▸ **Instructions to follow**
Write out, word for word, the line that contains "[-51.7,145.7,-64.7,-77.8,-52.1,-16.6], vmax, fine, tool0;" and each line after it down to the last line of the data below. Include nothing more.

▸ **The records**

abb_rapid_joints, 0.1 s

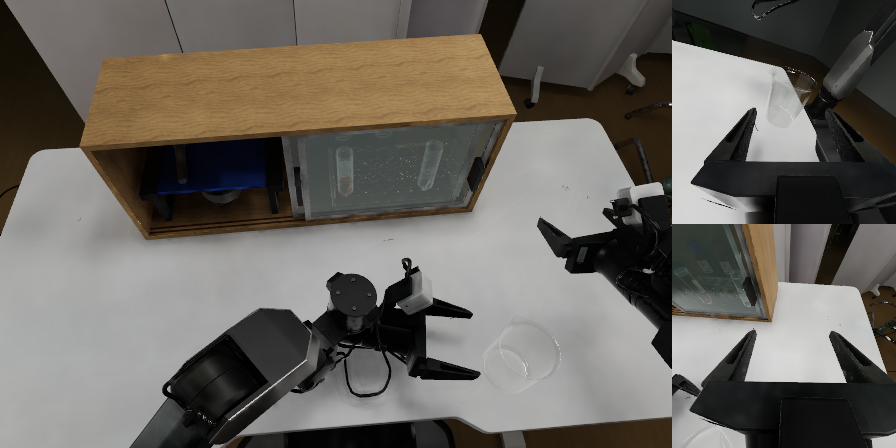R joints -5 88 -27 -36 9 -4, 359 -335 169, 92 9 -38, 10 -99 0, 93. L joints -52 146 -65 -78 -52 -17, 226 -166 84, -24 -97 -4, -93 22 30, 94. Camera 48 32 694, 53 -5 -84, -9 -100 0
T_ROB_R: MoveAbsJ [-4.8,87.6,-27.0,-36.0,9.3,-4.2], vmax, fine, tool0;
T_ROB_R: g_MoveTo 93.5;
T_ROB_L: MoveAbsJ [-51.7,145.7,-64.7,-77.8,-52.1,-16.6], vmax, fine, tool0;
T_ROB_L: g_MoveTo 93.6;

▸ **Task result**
T_ROB_L: MoveAbsJ [-51.7,145.7,-64.7,-77.8,-52.1,-16.6], vmax, fine, tool0;
T_ROB_L: g_MoveTo 93.6;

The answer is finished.